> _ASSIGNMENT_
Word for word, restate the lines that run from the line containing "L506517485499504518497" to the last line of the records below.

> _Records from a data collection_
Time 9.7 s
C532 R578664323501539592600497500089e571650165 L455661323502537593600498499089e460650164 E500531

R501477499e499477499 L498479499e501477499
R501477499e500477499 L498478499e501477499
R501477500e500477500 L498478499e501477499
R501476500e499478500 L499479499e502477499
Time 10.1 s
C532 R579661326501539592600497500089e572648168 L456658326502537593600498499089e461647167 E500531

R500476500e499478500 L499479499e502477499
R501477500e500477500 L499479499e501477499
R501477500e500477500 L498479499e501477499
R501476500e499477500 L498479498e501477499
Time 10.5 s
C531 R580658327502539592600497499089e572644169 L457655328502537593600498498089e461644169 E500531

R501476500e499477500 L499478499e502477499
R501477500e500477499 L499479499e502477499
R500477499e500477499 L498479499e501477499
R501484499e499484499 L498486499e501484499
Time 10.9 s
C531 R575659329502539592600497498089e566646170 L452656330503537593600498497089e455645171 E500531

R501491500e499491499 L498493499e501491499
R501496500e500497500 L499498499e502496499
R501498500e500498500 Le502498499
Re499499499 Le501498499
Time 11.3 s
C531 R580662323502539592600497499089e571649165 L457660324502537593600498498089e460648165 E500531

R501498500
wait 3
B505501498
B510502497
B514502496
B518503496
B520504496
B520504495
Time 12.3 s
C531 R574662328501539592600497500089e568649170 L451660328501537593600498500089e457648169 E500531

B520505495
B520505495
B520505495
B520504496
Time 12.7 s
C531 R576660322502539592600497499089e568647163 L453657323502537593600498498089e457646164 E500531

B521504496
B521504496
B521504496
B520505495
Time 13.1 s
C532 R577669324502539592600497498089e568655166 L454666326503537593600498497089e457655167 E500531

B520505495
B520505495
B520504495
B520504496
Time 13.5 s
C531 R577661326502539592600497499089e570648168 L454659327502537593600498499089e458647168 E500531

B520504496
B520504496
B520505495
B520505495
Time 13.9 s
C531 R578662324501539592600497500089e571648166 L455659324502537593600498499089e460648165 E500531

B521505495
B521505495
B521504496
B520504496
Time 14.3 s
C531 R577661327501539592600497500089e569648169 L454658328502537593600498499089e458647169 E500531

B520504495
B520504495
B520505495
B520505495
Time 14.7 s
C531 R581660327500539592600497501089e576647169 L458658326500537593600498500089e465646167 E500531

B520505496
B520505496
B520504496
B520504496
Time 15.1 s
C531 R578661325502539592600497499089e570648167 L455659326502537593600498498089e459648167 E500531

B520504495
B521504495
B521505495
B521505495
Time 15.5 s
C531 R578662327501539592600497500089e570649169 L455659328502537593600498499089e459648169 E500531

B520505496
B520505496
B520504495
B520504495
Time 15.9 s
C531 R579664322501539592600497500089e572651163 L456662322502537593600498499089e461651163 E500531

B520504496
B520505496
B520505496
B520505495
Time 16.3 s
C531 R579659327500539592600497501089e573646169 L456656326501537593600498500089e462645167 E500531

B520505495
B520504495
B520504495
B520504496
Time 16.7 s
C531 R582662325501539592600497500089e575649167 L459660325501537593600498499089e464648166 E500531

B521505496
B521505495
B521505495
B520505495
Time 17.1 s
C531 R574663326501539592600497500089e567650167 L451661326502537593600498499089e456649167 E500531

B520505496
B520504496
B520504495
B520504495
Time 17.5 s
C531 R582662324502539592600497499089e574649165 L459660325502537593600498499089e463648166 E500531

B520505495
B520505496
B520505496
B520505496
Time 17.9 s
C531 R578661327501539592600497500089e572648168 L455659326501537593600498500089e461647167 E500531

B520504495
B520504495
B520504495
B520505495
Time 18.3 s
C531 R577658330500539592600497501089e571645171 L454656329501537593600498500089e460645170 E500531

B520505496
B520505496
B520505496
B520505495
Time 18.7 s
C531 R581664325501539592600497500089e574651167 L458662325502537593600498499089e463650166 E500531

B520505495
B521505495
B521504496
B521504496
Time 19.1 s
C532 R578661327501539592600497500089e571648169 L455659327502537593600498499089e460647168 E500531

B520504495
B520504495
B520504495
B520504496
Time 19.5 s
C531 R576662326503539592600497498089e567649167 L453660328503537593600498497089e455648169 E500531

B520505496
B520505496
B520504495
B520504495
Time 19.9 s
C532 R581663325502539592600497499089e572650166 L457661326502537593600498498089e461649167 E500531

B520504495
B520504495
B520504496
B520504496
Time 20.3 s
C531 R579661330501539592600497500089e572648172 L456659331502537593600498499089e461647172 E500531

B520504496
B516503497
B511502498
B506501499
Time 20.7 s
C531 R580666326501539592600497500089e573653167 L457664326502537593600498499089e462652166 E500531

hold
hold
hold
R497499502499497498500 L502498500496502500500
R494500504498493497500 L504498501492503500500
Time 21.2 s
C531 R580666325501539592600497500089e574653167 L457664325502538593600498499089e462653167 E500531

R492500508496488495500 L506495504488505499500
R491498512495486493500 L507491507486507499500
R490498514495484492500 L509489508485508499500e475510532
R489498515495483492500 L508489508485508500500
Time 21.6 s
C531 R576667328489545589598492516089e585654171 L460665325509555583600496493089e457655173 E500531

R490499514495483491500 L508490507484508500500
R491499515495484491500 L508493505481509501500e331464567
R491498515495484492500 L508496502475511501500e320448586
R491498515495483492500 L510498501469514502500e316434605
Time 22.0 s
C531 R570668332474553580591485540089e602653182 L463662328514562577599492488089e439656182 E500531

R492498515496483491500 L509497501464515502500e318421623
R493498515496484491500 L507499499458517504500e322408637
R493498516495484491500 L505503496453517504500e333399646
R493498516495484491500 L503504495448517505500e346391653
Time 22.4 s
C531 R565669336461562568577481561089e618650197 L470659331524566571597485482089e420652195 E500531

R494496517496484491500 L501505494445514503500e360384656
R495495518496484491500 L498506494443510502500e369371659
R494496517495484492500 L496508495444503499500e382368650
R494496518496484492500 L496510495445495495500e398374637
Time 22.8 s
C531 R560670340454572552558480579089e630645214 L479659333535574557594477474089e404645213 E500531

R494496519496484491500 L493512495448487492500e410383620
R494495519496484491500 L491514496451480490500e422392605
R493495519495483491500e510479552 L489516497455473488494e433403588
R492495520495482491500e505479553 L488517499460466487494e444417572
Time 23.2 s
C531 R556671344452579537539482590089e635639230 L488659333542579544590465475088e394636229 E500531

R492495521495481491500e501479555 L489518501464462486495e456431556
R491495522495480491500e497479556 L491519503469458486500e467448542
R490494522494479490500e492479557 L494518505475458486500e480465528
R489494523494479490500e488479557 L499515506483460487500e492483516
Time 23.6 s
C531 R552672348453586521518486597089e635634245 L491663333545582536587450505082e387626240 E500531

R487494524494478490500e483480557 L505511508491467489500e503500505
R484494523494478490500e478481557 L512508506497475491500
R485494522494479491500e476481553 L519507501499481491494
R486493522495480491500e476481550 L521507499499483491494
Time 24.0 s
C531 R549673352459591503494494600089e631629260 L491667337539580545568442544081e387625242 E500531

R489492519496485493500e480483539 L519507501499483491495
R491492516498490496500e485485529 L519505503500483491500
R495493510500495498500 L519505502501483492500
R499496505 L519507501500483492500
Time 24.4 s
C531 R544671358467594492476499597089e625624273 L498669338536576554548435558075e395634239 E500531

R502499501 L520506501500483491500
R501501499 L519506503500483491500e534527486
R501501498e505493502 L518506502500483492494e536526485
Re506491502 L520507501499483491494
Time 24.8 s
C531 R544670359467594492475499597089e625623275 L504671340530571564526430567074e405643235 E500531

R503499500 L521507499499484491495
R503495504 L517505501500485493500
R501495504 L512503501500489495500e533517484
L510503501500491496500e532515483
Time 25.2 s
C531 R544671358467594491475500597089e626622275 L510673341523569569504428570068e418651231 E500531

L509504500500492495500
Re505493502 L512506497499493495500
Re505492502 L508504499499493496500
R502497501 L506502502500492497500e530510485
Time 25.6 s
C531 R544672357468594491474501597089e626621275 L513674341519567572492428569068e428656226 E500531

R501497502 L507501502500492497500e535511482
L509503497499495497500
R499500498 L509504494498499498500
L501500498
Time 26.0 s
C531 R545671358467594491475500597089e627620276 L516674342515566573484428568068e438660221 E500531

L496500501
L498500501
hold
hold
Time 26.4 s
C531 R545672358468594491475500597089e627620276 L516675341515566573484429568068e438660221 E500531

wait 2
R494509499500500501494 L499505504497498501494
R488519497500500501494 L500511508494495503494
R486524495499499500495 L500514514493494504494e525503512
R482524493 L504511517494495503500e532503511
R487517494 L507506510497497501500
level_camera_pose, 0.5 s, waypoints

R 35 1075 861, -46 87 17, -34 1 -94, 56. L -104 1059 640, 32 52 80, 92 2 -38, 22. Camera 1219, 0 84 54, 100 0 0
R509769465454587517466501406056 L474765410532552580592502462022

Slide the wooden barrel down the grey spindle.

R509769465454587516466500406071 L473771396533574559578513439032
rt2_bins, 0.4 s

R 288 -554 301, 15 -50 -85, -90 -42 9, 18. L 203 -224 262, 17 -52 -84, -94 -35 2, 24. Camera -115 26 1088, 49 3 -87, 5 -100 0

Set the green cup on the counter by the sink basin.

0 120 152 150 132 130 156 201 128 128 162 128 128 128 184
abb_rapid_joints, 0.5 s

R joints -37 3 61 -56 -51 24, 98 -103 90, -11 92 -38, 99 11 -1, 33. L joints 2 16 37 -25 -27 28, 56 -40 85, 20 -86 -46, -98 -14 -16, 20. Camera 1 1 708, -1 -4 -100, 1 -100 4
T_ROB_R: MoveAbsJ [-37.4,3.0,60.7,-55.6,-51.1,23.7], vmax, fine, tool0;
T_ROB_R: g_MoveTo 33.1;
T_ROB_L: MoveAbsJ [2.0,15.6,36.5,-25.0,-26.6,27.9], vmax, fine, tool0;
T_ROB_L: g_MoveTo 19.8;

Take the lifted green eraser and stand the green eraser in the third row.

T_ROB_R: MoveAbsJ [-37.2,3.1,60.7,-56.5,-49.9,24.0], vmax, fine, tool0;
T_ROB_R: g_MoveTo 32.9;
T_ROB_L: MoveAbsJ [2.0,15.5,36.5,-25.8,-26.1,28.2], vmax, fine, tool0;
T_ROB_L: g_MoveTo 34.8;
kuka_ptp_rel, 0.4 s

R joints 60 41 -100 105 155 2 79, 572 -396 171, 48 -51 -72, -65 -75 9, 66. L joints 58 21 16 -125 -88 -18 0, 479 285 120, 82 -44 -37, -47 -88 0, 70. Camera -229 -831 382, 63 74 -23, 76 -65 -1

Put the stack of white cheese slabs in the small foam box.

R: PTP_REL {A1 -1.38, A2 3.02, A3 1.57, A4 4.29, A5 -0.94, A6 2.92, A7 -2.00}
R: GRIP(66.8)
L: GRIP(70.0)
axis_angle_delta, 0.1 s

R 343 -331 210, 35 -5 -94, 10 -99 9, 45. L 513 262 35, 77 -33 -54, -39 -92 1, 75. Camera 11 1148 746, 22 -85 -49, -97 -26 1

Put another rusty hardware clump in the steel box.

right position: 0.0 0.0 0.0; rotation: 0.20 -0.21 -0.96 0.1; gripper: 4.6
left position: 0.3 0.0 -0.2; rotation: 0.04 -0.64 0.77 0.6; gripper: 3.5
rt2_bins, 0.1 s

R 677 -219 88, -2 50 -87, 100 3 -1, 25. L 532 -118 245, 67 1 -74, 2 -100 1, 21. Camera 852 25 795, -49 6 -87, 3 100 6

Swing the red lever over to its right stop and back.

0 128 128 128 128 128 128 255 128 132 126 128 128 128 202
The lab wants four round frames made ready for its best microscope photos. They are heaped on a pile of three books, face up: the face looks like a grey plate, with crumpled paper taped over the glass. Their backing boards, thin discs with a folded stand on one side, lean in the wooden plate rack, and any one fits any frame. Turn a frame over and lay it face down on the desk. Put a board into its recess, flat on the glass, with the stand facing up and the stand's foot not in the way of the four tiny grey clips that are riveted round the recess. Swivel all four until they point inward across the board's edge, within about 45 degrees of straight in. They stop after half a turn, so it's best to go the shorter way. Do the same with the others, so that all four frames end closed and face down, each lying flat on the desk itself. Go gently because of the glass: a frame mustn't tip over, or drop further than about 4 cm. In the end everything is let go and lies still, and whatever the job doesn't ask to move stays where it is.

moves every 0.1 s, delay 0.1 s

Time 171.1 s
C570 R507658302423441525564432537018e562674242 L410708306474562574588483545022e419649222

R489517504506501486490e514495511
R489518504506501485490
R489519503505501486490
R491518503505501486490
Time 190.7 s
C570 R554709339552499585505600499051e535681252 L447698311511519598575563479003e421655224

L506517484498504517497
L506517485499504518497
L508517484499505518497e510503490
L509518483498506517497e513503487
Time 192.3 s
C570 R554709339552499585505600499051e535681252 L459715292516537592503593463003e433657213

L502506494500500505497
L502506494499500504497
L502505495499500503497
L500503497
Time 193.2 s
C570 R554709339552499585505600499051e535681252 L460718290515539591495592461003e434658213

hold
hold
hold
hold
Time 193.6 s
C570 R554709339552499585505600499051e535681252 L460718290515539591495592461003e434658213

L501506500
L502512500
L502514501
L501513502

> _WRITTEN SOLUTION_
L506517485499504518497
L508517484499505518497e510503490
L509518483498506517497e513503487
Time 192.3 s
C570 R554709339552499585505600499051e535681252 L459715292516537592503593463003e433657213

L502506494500500505497
L502506494499500504497
L502505495499500503497
L500503497
Time 193.2 s
C570 R554709339552499585505600499051e535681252 L460718290515539591495592461003e434658213

hold
hold
hold
hold
Time 193.6 s
C570 R554709339552499585505600499051e535681252 L460718290515539591495592461003e434658213

L501506500
L502512500
L502514501
L501513502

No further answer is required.